Using the alias Qu Hui, deputy secretary general of Jiangsu Science and Technology Association, Xu was making arrangements in January 2018 to obtain “signature material design and manufacturing technology”, focusing on “highly-technical topics, including the latest developments in the application … of signature material used in aeroengines, as well as engine structure design analysis technology and manufacturing technology development”, the court document said..
“No one begrudges a nation that generates the most innovative ideas and from them develops the best technology,” Demers said. “But we cannot tolerate a nation stealing our firepower and the fruits of our brainpower. We will not tolerate a nation that reaps what it does not sow.”
Xu often exchanged information with individuals at Nanjing University of Aeronautics and Astronomics, which is one of the top engineering schools in China and has significant influence over China’s aerospace industry, according to court documents.
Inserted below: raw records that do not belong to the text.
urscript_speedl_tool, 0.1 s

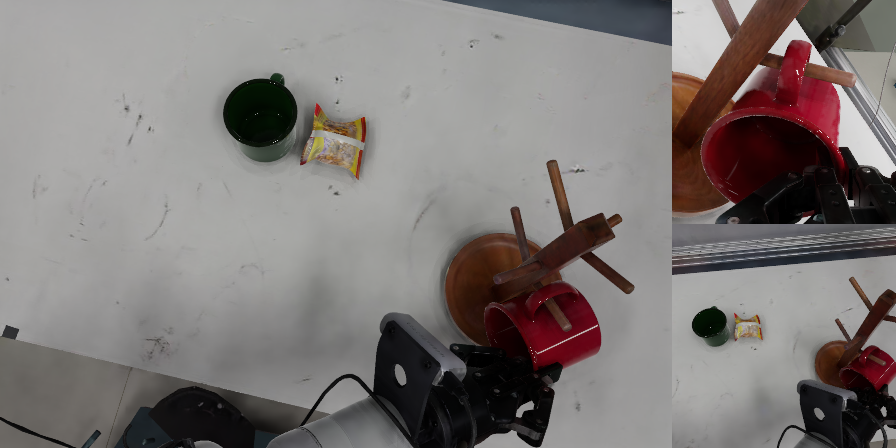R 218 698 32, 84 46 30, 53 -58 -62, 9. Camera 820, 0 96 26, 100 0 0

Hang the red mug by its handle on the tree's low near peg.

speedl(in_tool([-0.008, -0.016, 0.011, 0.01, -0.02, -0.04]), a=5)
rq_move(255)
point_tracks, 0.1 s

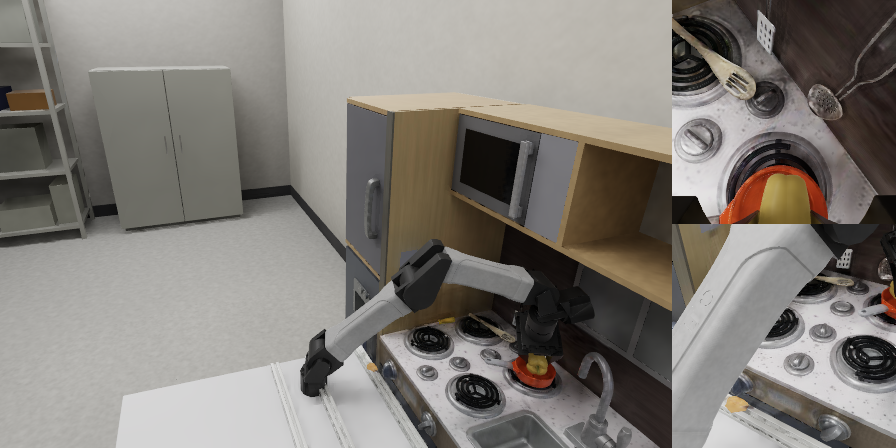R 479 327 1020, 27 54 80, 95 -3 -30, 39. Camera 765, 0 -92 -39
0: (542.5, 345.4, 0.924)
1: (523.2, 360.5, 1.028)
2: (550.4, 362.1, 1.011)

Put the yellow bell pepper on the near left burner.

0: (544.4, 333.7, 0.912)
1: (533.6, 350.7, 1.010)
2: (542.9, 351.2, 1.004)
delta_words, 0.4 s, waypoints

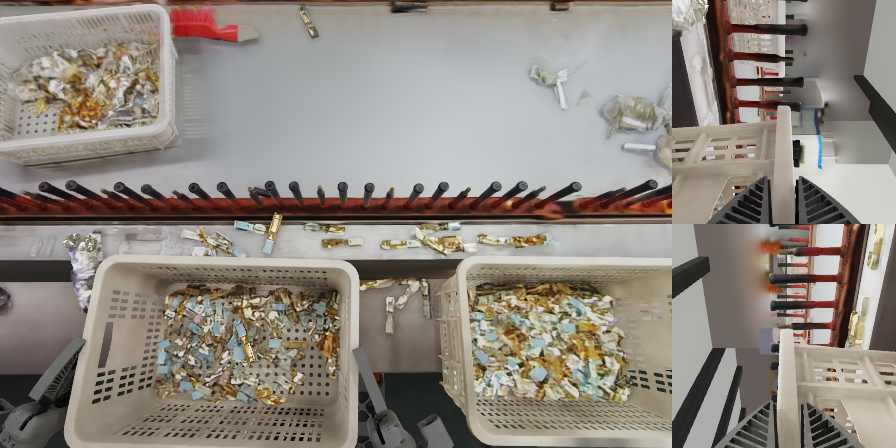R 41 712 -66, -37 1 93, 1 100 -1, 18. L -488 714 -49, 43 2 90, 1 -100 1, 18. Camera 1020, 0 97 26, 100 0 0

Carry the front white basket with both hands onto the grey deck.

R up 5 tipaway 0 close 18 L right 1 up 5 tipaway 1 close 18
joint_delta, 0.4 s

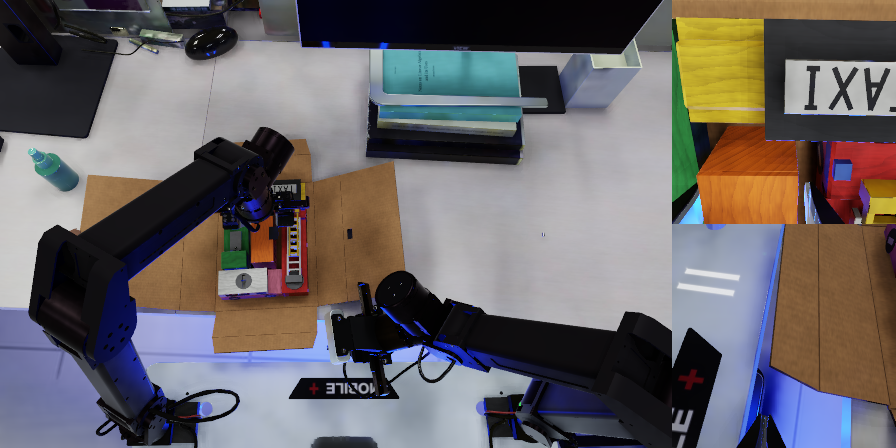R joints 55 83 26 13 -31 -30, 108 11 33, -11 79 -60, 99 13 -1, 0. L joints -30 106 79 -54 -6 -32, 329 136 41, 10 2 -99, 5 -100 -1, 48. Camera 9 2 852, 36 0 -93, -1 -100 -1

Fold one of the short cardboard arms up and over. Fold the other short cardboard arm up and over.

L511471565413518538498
GE Aviation cooperated with the FBI early on in the investigation, which dates back more than a year, officials said.
Xu’s case is linked to the arrest last month of Ji Chaoqun, 27, a Chinese citizen living in Chicago, according to individuals familiar with the matter. Ji was accused of passing information on eight Americans to Chinese intelligence officers for possible recruitment.
Ji targeted individuals in science and tech industries, seven of whom worked for or recently retired from US defence contractors. All were naturalised US citizens born either in mainland China or the self-governed island of Taiwan.
According to a criminal complaint, Ji began communicating with Chinese intelligence officers in late 2013. He travelled to and from China three times between 2013 and 2015.